Namun sore hari, lelaki tua itu datang menemui istrinya dan memberi peringatan. Hingga kemudian datang awan panas, Ponimin, 2 anak, menantu dan 2 cucunya  bersembunyi di balik mukena istrinya Yati. Ajaib mereka selamat, dan kemudian pergi meninggalkan lokasi dengan estafet memakai alas bantal karena tanah terasa panas. Pengalaman ajaib itu membuatnya menjadi kandidat kuat menggantikan Mbah Maridjan sebagai juru kunci Merapi. Namun Ponimin mengaku masih belum bisa mengambil sikap. Selama ini, Ponimin dikenal warga lereng Merapi sebagai orang pintar kedua setelah Mbah Maridjan.

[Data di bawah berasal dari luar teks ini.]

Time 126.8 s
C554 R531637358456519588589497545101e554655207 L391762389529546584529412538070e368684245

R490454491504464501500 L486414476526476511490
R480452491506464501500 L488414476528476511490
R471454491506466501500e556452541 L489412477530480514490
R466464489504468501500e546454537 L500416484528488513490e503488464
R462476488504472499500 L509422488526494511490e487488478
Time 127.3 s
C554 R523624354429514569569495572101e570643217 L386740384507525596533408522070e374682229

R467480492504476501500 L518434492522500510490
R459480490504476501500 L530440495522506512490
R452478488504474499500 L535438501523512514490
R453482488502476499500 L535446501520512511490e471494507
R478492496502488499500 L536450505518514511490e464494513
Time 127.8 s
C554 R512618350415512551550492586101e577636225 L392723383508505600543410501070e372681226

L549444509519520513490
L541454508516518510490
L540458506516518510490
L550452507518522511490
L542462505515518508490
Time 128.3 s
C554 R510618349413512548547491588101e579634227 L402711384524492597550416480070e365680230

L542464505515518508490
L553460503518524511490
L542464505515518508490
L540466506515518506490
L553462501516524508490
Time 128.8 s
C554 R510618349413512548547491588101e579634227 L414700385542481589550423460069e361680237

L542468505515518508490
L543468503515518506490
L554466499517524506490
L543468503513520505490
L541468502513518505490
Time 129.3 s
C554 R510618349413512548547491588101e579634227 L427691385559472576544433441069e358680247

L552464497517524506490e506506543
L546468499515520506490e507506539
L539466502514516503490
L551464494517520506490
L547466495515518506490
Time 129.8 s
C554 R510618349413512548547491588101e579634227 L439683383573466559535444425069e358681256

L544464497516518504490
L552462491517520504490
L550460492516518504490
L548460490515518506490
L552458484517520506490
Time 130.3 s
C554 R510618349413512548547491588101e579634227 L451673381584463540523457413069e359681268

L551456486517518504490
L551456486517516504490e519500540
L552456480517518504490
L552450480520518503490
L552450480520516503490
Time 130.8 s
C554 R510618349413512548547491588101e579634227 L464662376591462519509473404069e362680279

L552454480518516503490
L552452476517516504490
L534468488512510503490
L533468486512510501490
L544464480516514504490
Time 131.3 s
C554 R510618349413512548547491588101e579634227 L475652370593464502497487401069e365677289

Dia biasa dimintai tolong warga untuk menentukan hari baik, mengusir setan, dan juga menjadi pawang hujan.(ndr/ken)

Dari keterangan pak ponimin yang mengatakan awan panas adalah sampah merapi, terminologi umum mengatakan awan panas adalah ‘wedhus gembel’, kemudian termonologi sesaji pada mbah marijan yang terkenal dengan ritual labuhan merapi sedikit berbeda dengan pak ponimin, yaitu sesaji berupa bubur.

Hal yang berbeda pula pada wawancara metrotvnews, istri pak ponimin mengatakan, “beliau sekeluarga selamat berkat doa-doa  nurbuat dan al-quran surat al-kahfi, secara sederhana istri pak ponimin mengatakan:

“saya hadap utara, baca surat al-kahfi, ditemua orang tua, ada api (mawa),orang tua bilang, koe nyingkiro aku arep ngancurake kraton ngayogyakarto, saya bilang ojo, lalu orang tua itu bilang : “ratumu ono apane kok dibelani koyok ngene” ….sambil berdoa nurbuat (doa tolak bala), saya bilang “ojo”, kemudian orang tua bilang “lek ngono arep tak orak-arik nen kene” (selengkapnya wawancara itu dapat di lihat di halaman: “Ponimin Penerus Mbah Maridjan?

Kesan bahwa pak ponimin sekeluarga di selamatkan oleh Allah swt hanya sedikit saja yang terulas, yang ter-ekspose di depan kita adalah sebuah sesaji bubur kemudian hanya pak ponimin yang akan diselamatkan oleh si mbah, lelaki berbaju lurik yang pada akhirnya itulah buah kesaktian pak ponimin begitu kesimpulan sederhana dari banyak masyarakat awam yang memahaminya.

Pak ponimin tahu bahaya sedangkan mbah marijan tidak tahu bahaya itu, dalam wawancara detik detik terakhir oleh media, Detik-detik Mbah Maridjan Selamat dari Semburan Wedus Gembel

…..

Meski begitu, menurut Itong, Anggota Pecinta Alam di Yogjakarta yang kemarin kebetulan ikut menemani Tribun ngobrol dengan Mbah Maridjan, beberapa kali dia selalu bilang, apapun yang terjadi dengan Merapi, kali ini bukanlah letusan yang sebenarnya. “Hanya batuk saja, seperti tahun 2006 itu,” kata Itong menirukan Mbah Marijan, kemarin, yang ditanggapi dengan diam oleh Marijan.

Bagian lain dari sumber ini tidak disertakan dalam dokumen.